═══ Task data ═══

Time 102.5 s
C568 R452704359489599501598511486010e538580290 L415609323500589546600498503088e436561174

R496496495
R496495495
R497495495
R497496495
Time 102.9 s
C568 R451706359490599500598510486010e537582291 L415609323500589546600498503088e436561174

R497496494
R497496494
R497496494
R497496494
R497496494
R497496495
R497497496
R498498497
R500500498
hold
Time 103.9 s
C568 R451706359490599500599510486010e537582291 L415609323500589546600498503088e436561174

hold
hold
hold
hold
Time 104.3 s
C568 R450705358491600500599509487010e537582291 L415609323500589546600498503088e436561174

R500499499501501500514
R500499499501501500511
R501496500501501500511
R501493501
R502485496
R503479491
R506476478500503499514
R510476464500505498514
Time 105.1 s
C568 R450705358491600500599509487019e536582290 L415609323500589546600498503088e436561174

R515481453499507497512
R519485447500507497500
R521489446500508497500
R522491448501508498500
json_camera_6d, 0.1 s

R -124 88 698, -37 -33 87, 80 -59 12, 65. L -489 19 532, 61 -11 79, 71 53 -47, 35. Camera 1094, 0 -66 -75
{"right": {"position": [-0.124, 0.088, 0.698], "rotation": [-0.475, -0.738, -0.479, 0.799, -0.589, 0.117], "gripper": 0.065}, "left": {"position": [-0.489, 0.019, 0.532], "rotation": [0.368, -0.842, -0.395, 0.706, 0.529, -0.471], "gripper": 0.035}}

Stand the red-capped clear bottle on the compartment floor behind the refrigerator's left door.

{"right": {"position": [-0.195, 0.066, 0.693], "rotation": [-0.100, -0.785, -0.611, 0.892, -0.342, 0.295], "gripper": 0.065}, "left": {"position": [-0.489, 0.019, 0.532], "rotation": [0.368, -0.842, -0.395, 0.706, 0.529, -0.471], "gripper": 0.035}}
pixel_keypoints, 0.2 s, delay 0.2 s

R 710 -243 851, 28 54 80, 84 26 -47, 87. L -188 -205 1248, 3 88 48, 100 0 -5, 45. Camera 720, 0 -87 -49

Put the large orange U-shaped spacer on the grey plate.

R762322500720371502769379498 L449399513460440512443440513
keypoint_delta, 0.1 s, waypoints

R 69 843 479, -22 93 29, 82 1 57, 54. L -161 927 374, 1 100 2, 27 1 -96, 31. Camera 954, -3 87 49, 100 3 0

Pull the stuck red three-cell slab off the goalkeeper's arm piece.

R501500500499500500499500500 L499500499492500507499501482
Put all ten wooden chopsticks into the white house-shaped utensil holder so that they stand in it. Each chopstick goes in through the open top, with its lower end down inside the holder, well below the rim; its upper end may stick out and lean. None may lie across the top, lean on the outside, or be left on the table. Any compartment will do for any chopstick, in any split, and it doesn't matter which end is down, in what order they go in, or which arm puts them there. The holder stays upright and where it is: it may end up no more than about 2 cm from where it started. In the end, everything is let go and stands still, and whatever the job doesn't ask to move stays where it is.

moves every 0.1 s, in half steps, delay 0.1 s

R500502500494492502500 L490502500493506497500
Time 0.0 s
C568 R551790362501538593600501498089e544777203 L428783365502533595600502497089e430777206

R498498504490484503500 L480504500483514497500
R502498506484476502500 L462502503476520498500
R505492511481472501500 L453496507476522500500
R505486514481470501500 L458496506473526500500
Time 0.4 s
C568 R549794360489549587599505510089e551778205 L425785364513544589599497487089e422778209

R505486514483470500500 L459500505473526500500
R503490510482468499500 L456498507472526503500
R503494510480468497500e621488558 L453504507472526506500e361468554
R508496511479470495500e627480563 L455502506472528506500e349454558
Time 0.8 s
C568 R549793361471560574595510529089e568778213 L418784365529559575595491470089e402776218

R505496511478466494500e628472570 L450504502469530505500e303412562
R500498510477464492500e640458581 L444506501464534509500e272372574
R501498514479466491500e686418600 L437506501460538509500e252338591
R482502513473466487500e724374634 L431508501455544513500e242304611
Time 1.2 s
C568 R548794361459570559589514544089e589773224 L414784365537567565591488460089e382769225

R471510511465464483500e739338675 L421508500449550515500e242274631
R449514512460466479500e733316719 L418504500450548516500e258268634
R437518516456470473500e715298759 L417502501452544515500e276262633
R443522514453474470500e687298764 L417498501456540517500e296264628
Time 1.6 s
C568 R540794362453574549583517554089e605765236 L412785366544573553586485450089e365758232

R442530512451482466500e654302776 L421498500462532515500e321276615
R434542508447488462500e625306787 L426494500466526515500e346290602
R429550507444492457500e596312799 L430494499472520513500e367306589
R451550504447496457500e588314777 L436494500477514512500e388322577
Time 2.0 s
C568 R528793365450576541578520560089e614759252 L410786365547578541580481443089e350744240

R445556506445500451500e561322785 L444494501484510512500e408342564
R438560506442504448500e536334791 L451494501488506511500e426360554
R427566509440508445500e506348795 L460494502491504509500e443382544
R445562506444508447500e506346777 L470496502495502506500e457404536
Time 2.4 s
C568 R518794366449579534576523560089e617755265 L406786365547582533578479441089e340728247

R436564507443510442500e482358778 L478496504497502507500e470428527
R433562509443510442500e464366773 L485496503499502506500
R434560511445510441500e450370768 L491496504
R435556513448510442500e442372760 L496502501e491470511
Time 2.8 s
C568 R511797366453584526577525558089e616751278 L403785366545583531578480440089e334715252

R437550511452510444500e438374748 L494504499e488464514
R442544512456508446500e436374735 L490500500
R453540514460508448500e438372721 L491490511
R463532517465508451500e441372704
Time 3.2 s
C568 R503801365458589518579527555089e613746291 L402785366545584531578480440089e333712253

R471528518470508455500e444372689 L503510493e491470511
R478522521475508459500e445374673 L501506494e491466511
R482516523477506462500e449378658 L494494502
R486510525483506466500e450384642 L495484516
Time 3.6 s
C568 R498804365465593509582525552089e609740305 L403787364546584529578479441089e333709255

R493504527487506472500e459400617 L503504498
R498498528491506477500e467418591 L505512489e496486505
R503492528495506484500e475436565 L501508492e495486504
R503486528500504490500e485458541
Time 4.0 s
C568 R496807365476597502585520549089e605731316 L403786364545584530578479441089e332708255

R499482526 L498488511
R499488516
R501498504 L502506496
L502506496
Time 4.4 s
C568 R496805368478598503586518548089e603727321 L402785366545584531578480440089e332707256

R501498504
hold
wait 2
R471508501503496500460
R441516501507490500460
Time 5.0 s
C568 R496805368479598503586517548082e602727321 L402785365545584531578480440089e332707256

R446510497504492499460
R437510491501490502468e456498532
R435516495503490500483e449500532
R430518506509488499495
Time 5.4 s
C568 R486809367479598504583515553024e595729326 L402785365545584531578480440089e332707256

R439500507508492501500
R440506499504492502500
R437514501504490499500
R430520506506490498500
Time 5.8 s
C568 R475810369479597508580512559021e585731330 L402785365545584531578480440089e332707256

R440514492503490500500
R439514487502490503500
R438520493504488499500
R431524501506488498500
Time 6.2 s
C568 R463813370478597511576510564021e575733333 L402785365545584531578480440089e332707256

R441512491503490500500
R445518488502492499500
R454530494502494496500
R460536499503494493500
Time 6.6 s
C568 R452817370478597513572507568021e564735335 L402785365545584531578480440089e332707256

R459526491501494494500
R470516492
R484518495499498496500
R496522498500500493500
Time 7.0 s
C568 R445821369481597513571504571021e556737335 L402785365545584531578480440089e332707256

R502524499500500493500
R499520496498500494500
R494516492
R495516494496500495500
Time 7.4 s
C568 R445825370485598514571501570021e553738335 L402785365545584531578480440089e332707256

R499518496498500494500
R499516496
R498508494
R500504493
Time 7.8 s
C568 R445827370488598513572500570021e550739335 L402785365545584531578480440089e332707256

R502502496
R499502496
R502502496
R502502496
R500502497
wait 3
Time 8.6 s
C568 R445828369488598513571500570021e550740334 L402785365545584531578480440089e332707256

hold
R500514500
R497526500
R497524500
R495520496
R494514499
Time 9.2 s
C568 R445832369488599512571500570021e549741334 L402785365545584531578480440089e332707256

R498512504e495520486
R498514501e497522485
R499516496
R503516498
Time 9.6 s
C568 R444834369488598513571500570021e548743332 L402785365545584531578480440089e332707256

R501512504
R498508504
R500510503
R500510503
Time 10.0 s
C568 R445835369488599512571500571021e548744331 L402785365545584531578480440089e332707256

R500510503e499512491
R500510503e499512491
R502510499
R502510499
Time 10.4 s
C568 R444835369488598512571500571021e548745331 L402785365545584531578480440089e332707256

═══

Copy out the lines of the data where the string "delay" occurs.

pixel_keypoints, 0.2 s, delay 0.2 s
moves every 0.1 s, in half steps, delay 0.1 s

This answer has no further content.